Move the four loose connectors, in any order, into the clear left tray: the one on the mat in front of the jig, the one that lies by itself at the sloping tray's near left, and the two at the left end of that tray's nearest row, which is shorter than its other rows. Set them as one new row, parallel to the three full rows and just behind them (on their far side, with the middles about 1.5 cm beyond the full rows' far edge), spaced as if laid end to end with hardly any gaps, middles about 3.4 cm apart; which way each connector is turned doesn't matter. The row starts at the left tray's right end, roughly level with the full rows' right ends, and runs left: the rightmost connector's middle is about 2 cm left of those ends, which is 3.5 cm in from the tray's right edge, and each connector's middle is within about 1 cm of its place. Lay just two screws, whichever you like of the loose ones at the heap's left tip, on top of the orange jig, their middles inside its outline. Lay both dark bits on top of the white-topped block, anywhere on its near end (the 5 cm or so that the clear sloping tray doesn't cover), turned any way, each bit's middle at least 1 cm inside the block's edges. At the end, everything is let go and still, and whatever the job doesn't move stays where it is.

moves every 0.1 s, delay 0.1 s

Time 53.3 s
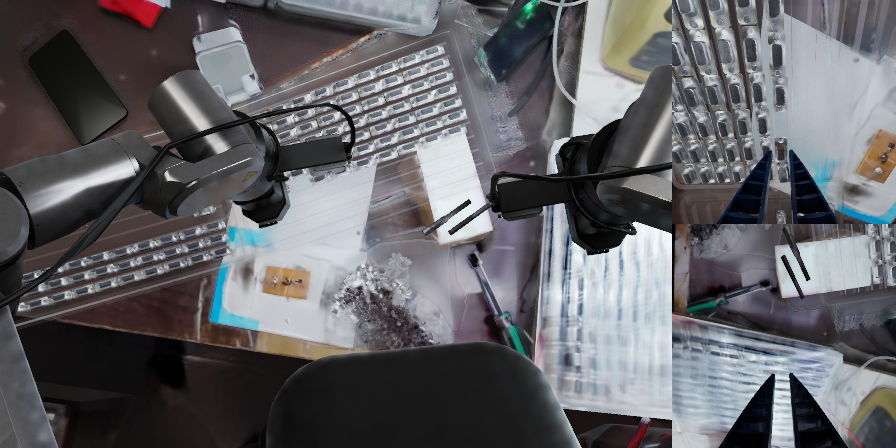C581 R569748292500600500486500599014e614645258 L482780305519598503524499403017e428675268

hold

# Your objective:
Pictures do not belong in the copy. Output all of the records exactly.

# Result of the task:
Move the four loose connectors, in any order, into the clear left tray: the one on the mat in front of the jig, the one that lies by itself at the sloping tray's near left, and the two at the left end of that tray's nearest row, which is shorter than its other rows. Set them as one new row, parallel to the three full rows and just behind them (on their far side, with the middles about 1.5 cm beyond the full rows' far edge), spaced as if laid end to end with hardly any gaps, middles about 3.4 cm apart; which way each connector is turned doesn't matter. The row starts at the left tray's right end, roughly level with the full rows' right ends, and runs left: the rightmost connector's middle is about 2 cm left of those ends, which is 3.5 cm in from the tray's right edge, and each connector's middle is within about 1 cm of its place. Lay just two screws, whichever you like of the loose ones at the heap's left tip, on top of the orange jig, their middles inside its outline. Lay both dark bits on top of the white-topped block, anywhere on its near end (the 5 cm or so that the clear sloping tray doesn't cover), turned any way, each bit's middle at least 1 cm inside the block's edges. At the end, everything is let go and still, and whatever the job doesn't move stays where it is.

moves every 0.1 s, delay 0.1 s

Time 53.3 s
C581 R569748292500600500486500599014e614645258 L482780305519598503524499403017e428675268

hold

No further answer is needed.